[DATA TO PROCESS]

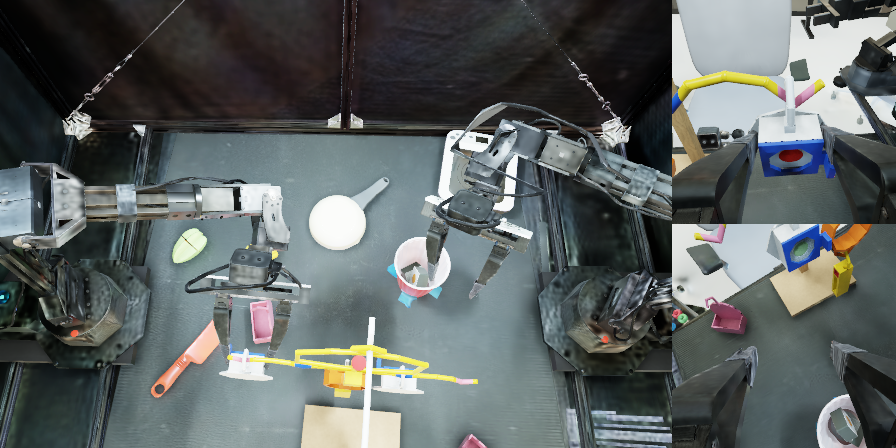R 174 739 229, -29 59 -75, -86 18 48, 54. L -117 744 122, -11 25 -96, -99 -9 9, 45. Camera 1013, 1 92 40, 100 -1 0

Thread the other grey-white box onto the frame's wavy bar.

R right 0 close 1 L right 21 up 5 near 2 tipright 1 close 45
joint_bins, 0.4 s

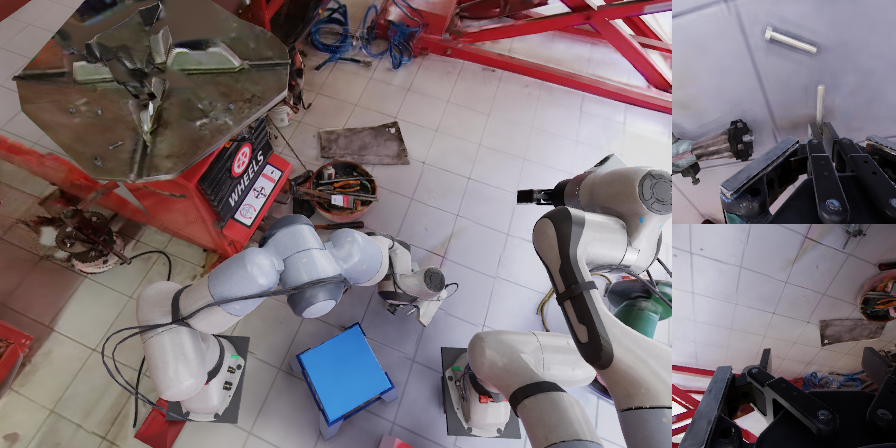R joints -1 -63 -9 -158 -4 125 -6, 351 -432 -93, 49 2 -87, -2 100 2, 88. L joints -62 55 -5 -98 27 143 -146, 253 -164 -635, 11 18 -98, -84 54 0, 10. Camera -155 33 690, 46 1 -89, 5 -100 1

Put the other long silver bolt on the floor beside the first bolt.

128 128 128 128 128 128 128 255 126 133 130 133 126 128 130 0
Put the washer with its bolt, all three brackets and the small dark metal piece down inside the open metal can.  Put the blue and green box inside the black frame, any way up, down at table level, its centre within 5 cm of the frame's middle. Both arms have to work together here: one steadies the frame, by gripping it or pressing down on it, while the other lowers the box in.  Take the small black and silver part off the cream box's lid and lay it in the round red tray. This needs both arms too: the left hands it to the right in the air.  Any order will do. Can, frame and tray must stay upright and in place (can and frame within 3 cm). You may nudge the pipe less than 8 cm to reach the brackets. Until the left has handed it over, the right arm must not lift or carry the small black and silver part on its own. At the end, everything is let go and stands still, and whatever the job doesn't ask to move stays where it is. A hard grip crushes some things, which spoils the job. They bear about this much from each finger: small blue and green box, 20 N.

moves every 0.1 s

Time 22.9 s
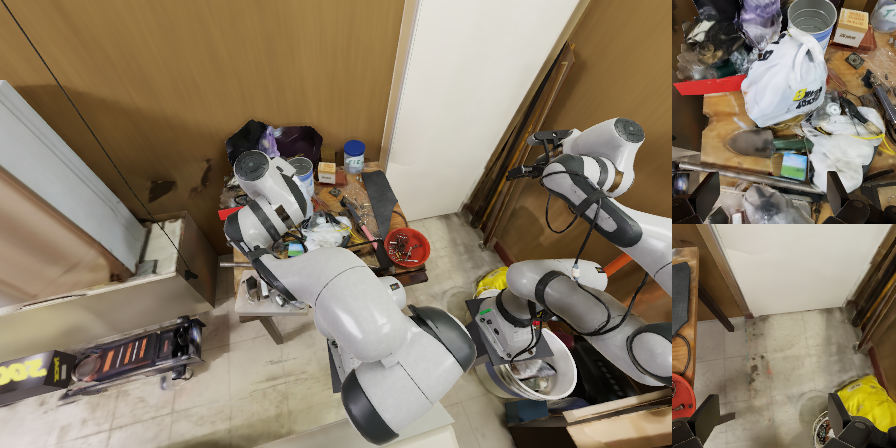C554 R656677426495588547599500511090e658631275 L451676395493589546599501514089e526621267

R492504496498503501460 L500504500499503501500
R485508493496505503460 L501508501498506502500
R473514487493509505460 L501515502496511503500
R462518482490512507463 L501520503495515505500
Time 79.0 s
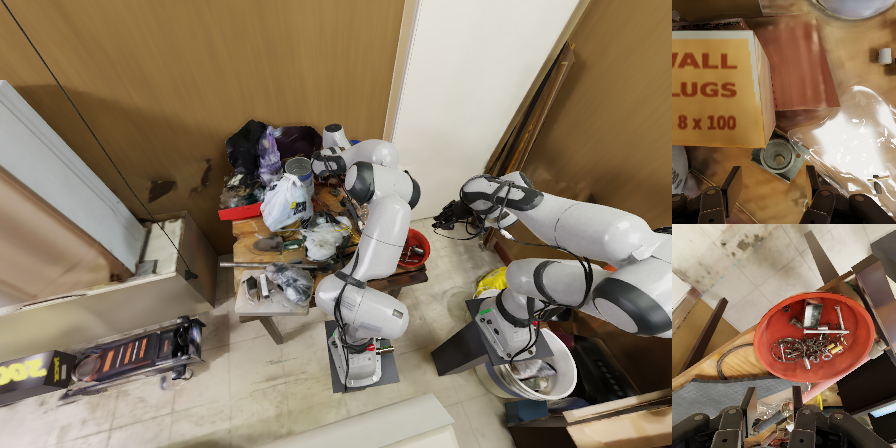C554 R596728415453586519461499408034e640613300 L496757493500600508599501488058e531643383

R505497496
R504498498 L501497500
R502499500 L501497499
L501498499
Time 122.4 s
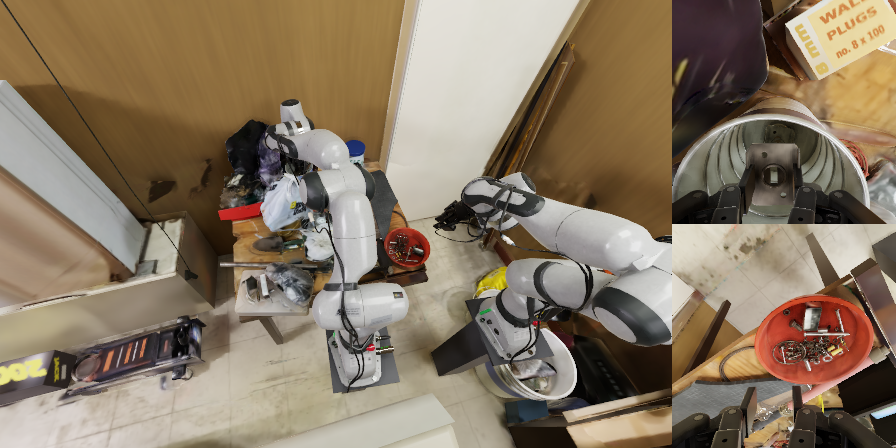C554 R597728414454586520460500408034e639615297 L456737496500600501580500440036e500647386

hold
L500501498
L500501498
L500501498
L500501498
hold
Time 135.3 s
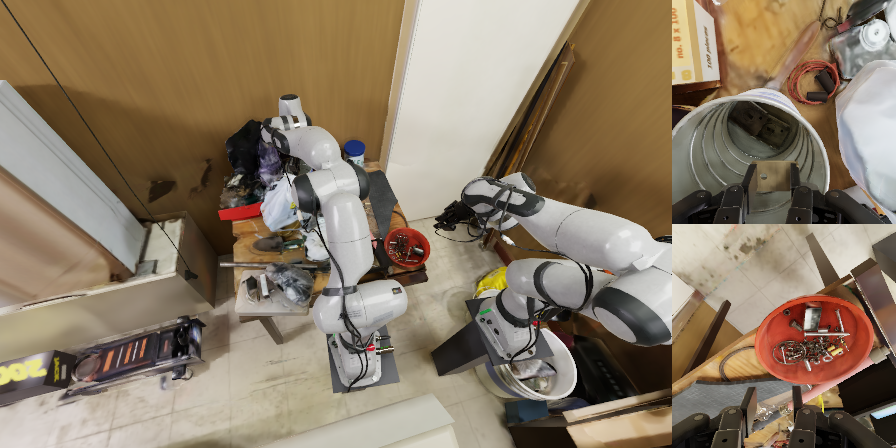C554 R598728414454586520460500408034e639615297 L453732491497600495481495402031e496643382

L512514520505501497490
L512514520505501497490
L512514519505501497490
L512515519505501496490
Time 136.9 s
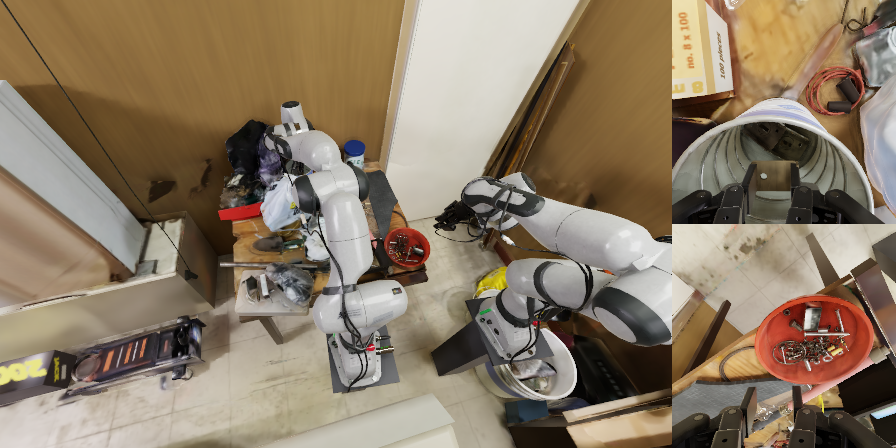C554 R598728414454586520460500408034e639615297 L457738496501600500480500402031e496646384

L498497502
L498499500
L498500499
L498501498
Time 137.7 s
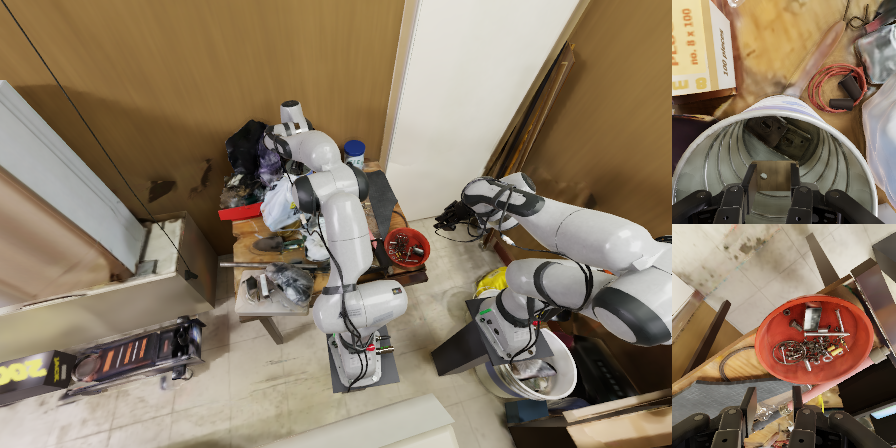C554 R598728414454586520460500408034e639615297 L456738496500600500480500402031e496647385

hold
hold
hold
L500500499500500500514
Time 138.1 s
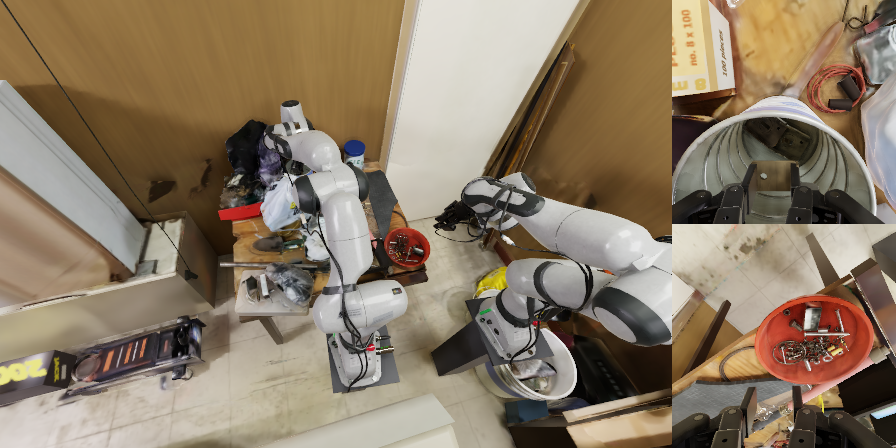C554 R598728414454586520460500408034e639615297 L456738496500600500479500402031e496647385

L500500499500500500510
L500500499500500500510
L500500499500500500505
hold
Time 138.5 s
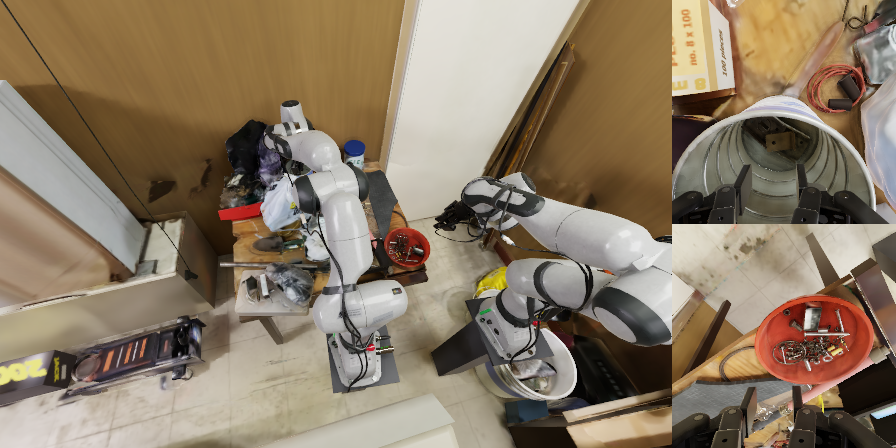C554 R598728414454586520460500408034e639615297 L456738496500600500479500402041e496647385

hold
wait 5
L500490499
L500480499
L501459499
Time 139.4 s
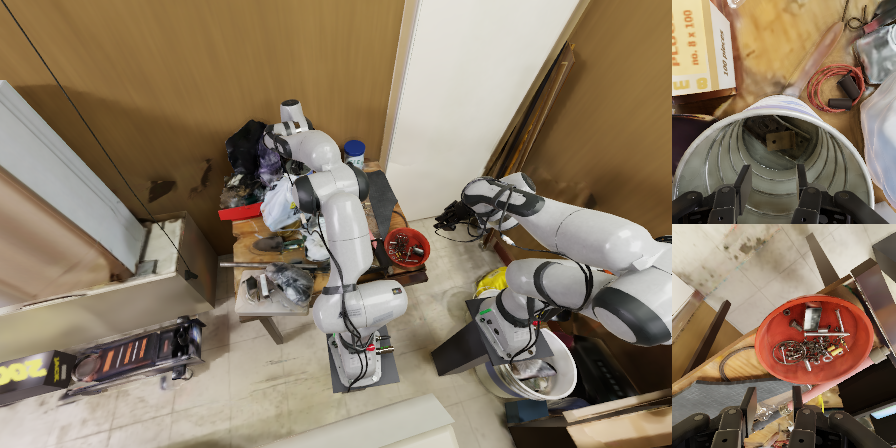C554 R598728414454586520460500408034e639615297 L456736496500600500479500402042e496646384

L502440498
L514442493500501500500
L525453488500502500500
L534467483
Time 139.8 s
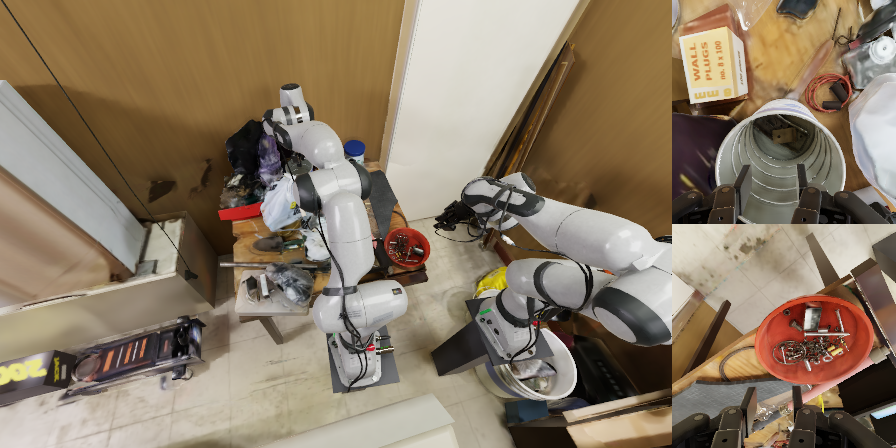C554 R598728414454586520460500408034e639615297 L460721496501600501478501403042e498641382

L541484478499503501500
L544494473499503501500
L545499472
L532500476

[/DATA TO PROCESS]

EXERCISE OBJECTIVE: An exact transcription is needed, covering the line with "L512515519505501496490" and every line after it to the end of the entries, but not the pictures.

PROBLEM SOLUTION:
L512515519505501496490
Time 136.9 s
C554 R598728414454586520460500408034e639615297 L457738496501600500480500402031e496646384

L498497502
L498499500
L498500499
L498501498
Time 137.7 s
C554 R598728414454586520460500408034e639615297 L456738496500600500480500402031e496647385

hold
hold
hold
L500500499500500500514
Time 138.1 s
C554 R598728414454586520460500408034e639615297 L456738496500600500479500402031e496647385

L500500499500500500510
L500500499500500500510
L500500499500500500505
hold
Time 138.5 s
C554 R598728414454586520460500408034e639615297 L456738496500600500479500402041e496647385

hold
wait 5
L500490499
L500480499
L501459499
Time 139.4 s
C554 R598728414454586520460500408034e639615297 L456736496500600500479500402042e496646384

L502440498
L514442493500501500500
L525453488500502500500
L534467483
Time 139.8 s
C554 R598728414454586520460500408034e639615297 L460721496501600501478501403042e498641382

L541484478499503501500
L544494473499503501500
L545499472
L532500476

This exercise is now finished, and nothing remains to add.